Local Multi-Model LLM Infrastructure
Advanced architecture and configuration for running multiple large language models locally. Summary and key takeaways from the full document.
Read full document (Google Docs)
The shift to local AI
Deployment is moving from cloud-only APIs to locally hosted inference: data sovereignty, predictable latency, and avoiding per-token costs. Modern setups use multi-model orchestration—e.g. a large reasoning model, a fast code-completion model, and a vision-language model at once. Doing this on local hardware hits VRAM and memory bandwidth limits, so you need the right inference engine, routing, and tuning.
LLMOps for local stacks
Observability and evaluation for local models:
| Platform | Free tier / focus |
|---|---|
| Braintrust | Free (1M spans); evaluation & model testing |
| PostHog | Free (100K LLM events); AI + product analytics |
| LangSmith | Free (5K traces); LangChain / LangGraph |
| Weights & Biases | Paid; ML teams extending to LLMs |
| TrueFoundry | Free tier; DevOps for local deployments |
Inference engine: Ollama vs native llama.cpp
Ollama is easy (CLI, model management, OpenAI-compatible API) but abstracts away control.
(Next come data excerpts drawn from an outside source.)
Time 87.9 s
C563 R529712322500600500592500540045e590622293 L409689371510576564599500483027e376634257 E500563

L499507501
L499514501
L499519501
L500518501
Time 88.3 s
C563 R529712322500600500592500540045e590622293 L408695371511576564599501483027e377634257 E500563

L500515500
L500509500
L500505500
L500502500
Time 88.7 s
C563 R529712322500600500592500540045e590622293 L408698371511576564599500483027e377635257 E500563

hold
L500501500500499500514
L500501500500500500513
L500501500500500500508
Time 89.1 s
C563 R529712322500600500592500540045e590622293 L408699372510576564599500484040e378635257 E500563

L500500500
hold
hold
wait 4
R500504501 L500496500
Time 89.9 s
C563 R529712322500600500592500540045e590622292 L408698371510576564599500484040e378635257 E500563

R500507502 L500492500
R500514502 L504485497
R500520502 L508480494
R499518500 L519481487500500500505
For multi-model and VRAM-constrained setups, native llama-server (llama.cpp) is the production-oriented choice.
- Ollama:
OLLAMA_MAX_LOADED_MODELS,OLLAMA_NUM_PARALLEL,OLLAMA_MAX_QUEUEcontrol concurrency; parallel slots share one weight copy (context buffers multiply RAM). - Under VRAM pressure, Ollama evicts entire models to load another—no partial offload. That causes big latency spikes.
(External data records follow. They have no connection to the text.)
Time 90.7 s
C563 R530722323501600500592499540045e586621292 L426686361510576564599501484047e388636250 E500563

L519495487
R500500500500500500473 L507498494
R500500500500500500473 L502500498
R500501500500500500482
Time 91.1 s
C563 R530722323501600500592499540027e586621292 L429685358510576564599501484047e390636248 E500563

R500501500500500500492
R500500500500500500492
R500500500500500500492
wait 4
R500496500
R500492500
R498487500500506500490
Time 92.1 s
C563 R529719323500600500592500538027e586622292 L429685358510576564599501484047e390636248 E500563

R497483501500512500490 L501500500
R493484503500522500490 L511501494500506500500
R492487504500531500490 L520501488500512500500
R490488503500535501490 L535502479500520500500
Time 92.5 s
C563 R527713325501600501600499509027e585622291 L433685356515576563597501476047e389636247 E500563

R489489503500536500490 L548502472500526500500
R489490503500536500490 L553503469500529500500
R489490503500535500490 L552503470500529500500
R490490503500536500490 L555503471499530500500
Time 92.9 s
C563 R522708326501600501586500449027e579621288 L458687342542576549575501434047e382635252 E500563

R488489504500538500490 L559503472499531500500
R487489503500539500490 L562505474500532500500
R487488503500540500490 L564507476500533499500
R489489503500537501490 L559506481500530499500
- Benchmarks (e.g. Qwen-3 Coder 32B FP16): native ~52 tok/s vs Ollama ~30 tok/s—roughly 70% higher throughput with native.
| Criteria | Native llama.cpp | Ollama |
|---|---|---|
| Throughput | High (e.g. 52–161 tok/s) | Often 13–80% slower |
| Eviction | LRU + partial layer offload | All-or-nothing |
| Multi-model | Router mode, isolated processes | Context buffers via env vars |
| Config | Layer regex, KV cache, presets | Limited env vars |
Llama.cpp router mode
Run the server without a model path to enter router mode. It scans --models-dir, spawns a separate process per model, and uses LRU eviction (--models-max, default 4). Use --models-preset for per-model context, temperature, and GPU layer offload. --sleep-idle-seconds unloads weights after idle time, but be aware: a known bug leaves subprocesses alive (~600 MiB VRAM per idle process), and polling /models resets the idle timer—so sleep may never trigger if your UI polls.
llama-swap and Nginx
llama-swap (Go daemon) is a reverse proxy that starts the right backend per request (e.g. llama-server, vLLM) and can fully terminate it after a TTL, freeing VRAM. Good when you want zero footprint when idle. If you put it behind Nginx, set proxy_buffering off; and proxy_cache off; so SSE streaming isn’t buffered and tokens stream in real time.
LiteLLM and Open WebUI
LiteLLM is a central API gateway: one OpenAI-compatible endpoint that routes to local and cloud backends, with fallback and routing strategies. Use Docker Compose + PostgreSQL for keys, rate limits, and cost tracking. Point clients (e.g. Open WebUI) at the LiteLLM port; the UI then sees all configured models in one place.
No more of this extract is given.